According to the German Wind Energy Association (BWE), the share of wind energy in German electricity production this year is 27 percent, and in 2020 wind energy even represented the most important energy source in the German electricity mix. In total, more than 31,000 turbines have been installed, saving 89 million tons of CO2 equivalent in 2019. Wind power is thus a mainstay of low-CO2 and sustainable energy generation and makes an important contribution to the energy transition. Further increasing yields while reducing maintenance costs is therefore of great importance.
Increasing the efficiency of wind farms with smart systems
Digital Twins are the central element in exploiting the full potential of wind power and maximizing yields. Driven by the vision of creating a data-based development tool for the wind industry, the WIND IO joint project, funded by the German Federal Ministry for Economic Affairs and Energy, started a year and a half ago.
Under the leadership of the Institute for Integrated Product Development BIK at the University of Bremen, we are working with several consortium partners to build research facilities as cyber-physical systems and retrofit them with sensors, electronics and computers known as IoT gateways. This makes it possible to digitally map all the operating information of the real plant and combine it on a digital twin. The operating behavior can be simulated on the basis of the Digital Twin, which in turn provides insights for further optimization of the wind turbine. The Digital Twin not only provides information about the current energy yield, but also offers a comprehensive overall picture of the condition of each individual turbine.
Improved installation, maintenance and overhaul processes
The information obtained can be used, for example, to optimize maintenance and overhaul processes. For example, the data makes the aging process of components transparent at all times and automatically triggers an alarm if defined limit parameters are exceeded. The Digital Twin also uses the operating, environmental and weather data collected to determine a favorable time for maintenance of the plant. Ideally, this should be carried out when there is little wind, so as not to be at the expense of energy generation.

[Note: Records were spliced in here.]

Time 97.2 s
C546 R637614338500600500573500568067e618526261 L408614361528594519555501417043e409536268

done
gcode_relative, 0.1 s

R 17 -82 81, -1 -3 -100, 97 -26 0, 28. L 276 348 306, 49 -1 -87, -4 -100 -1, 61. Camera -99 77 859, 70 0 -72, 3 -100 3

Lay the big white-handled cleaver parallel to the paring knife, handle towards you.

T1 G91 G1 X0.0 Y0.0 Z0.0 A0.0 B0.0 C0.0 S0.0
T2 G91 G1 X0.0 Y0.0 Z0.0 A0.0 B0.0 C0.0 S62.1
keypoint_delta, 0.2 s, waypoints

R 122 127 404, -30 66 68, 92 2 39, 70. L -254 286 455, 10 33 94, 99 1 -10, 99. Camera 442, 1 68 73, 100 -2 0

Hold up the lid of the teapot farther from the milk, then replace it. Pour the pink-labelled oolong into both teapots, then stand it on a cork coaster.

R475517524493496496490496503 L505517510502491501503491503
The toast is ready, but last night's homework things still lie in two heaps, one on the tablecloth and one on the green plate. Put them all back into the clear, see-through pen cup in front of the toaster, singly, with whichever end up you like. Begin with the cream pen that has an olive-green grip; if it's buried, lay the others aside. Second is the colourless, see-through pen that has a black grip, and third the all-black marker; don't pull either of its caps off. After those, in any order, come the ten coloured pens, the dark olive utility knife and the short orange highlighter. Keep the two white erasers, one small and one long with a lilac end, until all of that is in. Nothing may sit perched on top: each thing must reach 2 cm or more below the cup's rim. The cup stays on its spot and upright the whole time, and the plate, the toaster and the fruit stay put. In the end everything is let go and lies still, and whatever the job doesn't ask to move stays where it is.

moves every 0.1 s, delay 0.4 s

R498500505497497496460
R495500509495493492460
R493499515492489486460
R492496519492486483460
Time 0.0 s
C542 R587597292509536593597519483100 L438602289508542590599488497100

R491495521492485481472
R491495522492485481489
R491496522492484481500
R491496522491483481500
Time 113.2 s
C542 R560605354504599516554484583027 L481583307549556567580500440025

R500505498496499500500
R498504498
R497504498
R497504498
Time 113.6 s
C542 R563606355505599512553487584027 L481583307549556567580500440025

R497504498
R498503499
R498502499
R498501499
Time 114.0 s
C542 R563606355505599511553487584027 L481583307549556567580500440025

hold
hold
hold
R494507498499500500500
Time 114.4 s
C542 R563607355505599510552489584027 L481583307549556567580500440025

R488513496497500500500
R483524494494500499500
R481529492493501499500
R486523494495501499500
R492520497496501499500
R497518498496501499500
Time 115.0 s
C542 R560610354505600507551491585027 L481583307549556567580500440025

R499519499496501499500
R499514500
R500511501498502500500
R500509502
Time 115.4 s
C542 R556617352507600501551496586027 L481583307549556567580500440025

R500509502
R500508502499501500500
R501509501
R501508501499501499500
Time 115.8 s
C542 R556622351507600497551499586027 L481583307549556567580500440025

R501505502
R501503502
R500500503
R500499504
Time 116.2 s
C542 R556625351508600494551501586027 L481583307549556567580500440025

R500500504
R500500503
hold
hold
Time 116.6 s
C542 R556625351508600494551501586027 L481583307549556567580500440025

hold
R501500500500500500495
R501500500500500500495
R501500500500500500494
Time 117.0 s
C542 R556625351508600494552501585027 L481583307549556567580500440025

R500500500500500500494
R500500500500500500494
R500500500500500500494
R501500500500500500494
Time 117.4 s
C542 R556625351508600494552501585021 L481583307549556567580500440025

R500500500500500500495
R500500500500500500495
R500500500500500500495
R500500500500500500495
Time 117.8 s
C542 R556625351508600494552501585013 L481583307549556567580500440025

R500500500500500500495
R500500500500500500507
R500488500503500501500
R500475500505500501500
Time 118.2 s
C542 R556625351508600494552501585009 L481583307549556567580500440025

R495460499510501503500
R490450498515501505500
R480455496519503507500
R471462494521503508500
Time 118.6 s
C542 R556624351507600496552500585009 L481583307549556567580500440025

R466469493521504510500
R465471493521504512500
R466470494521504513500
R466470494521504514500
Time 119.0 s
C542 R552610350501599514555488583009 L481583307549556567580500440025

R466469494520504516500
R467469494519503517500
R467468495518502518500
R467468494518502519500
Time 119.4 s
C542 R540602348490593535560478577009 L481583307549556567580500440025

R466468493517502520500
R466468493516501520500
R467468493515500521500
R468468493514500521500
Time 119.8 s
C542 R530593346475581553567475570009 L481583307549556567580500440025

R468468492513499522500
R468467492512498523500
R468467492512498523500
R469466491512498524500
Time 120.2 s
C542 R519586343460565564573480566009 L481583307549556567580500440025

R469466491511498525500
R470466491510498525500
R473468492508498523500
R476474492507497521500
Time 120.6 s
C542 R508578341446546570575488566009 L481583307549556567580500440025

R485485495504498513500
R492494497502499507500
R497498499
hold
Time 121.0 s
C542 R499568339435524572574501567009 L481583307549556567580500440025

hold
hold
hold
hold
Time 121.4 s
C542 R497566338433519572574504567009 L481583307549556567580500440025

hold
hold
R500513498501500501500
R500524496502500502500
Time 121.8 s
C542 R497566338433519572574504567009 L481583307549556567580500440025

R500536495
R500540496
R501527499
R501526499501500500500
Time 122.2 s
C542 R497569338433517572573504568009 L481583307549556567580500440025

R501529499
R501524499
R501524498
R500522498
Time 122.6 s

Both statistical methods and Artificial Intelligence (AI) models are used for the calculations. These methods also help to determine the best time to assemble a wind turbine, since the rotor blades can only be installed under certain conditions. For this purpose, in addition to weather data, additional parameters such as the vibration of the tower are included in the calculations.
Digital Twins for a sustainable industry
The WIND IO project vividly demonstrates the potential of digitization and especially the concept of the Digital Twin. In addition, companies can use their data to simulate entire production and operating cycles. This makes it possible to minimize resource consumption, reduce energy consumption and at the same time coordinate production steps more effectively and optimize transport routes. Concepts such as the Digital Twin and data-intensive analysis methods are thus essential for a gentle and efficient industry.